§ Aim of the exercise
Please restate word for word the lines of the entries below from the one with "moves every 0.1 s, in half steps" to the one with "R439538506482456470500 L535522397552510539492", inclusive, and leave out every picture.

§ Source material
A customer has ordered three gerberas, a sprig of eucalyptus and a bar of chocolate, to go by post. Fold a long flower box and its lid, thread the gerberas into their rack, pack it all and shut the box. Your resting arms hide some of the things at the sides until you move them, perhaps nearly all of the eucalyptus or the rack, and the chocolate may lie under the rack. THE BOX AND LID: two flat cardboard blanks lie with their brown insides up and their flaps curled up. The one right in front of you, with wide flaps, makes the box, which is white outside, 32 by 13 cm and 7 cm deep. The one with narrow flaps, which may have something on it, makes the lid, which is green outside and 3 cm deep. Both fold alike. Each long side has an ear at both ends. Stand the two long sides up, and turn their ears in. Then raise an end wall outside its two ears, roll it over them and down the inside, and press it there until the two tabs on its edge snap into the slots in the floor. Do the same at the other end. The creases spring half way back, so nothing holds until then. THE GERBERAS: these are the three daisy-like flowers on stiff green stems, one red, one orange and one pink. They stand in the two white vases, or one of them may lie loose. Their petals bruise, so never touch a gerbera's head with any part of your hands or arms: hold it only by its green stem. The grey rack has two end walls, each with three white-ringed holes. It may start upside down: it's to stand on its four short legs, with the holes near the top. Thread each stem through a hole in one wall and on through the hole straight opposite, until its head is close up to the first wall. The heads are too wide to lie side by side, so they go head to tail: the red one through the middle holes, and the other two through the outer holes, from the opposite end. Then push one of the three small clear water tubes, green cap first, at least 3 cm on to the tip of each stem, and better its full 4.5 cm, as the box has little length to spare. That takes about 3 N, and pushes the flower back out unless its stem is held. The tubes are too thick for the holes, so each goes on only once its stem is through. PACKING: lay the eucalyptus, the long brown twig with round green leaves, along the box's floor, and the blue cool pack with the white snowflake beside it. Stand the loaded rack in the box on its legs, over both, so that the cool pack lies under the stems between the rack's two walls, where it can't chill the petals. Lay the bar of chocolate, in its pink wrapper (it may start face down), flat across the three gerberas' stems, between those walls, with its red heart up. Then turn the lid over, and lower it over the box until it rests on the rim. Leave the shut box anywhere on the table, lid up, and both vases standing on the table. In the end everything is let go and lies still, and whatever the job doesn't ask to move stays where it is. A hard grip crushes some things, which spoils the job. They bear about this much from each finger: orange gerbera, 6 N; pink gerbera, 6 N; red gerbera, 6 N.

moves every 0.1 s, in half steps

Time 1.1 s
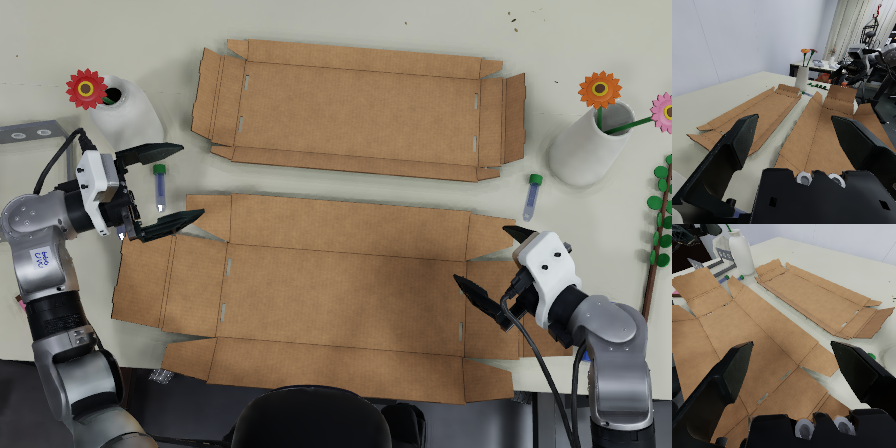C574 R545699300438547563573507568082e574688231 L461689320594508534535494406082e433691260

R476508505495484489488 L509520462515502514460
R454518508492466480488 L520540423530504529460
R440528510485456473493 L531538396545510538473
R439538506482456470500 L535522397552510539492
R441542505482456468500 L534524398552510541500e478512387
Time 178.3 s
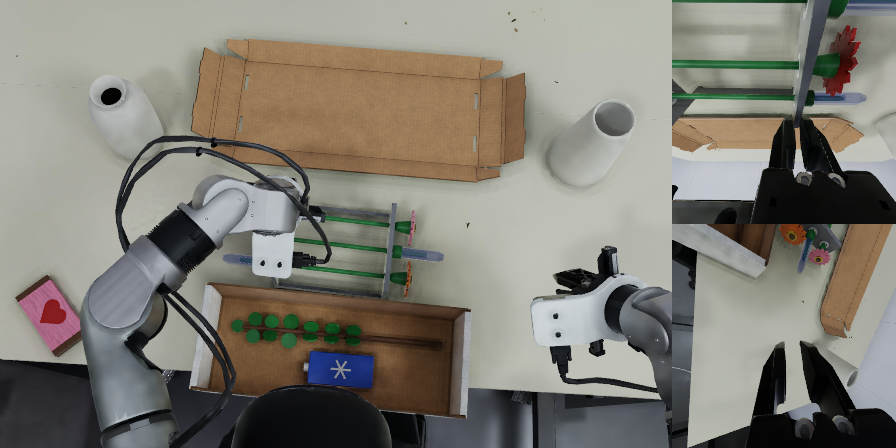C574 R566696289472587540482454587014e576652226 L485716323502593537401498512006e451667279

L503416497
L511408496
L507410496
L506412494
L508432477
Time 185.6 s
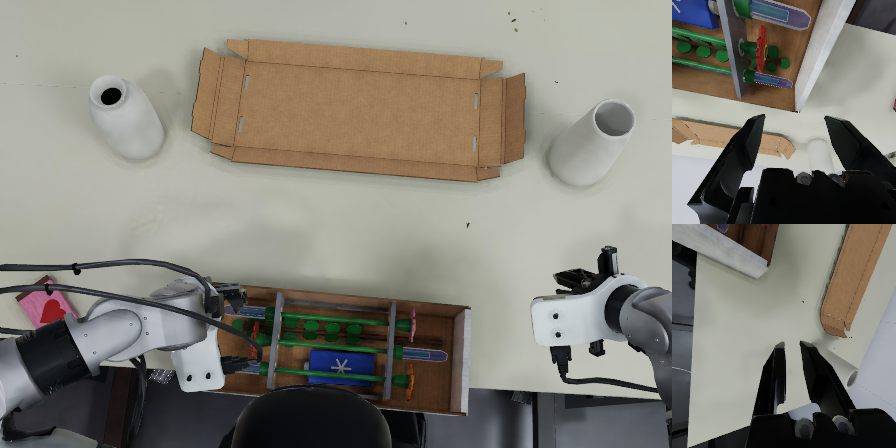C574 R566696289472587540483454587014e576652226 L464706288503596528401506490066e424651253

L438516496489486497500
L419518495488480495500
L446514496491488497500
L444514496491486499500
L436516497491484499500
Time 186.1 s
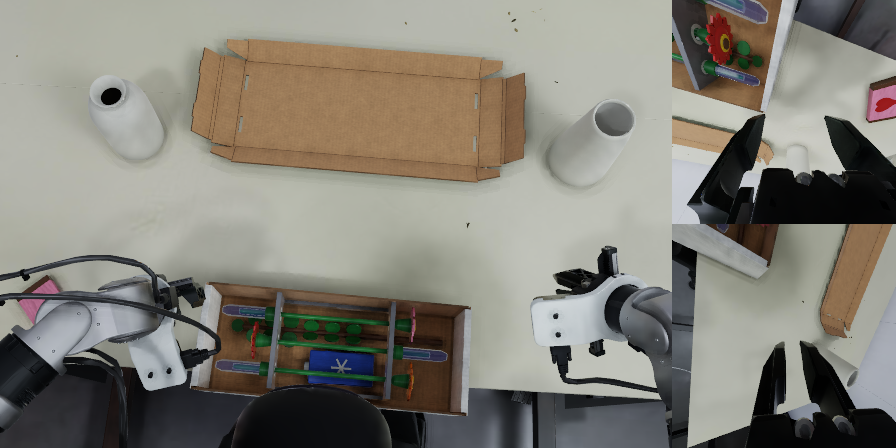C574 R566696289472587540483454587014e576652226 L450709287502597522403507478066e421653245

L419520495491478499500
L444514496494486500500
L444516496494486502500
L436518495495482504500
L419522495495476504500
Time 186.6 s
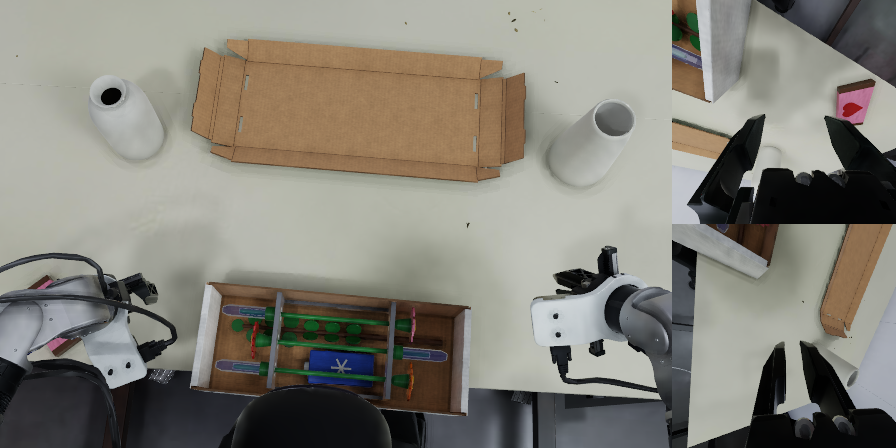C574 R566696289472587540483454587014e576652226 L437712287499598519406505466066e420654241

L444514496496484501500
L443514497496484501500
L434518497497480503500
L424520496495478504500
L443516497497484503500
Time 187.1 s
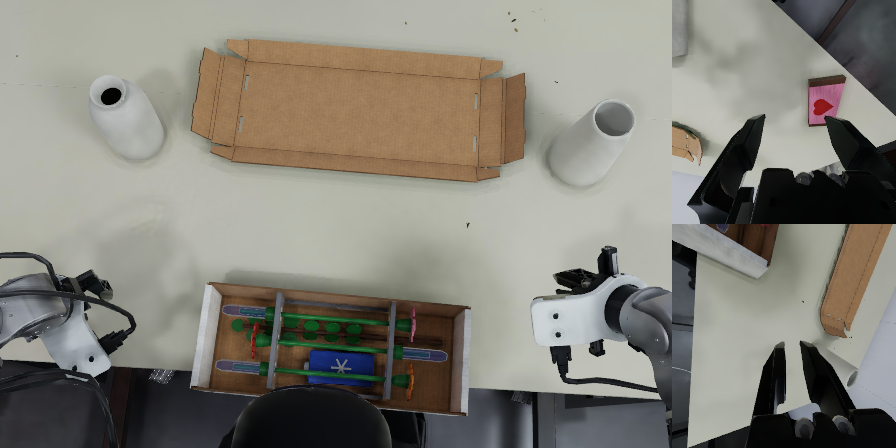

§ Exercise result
moves every 0.1 s, in half steps

Time 1.1 s
C574 R545699300438547563573507568082e574688231 L461689320594508534535494406082e433691260

R476508505495484489488 L509520462515502514460
R454518508492466480488 L520540423530504529460
R440528510485456473493 L531538396545510538473
R439538506482456470500 L535522397552510539492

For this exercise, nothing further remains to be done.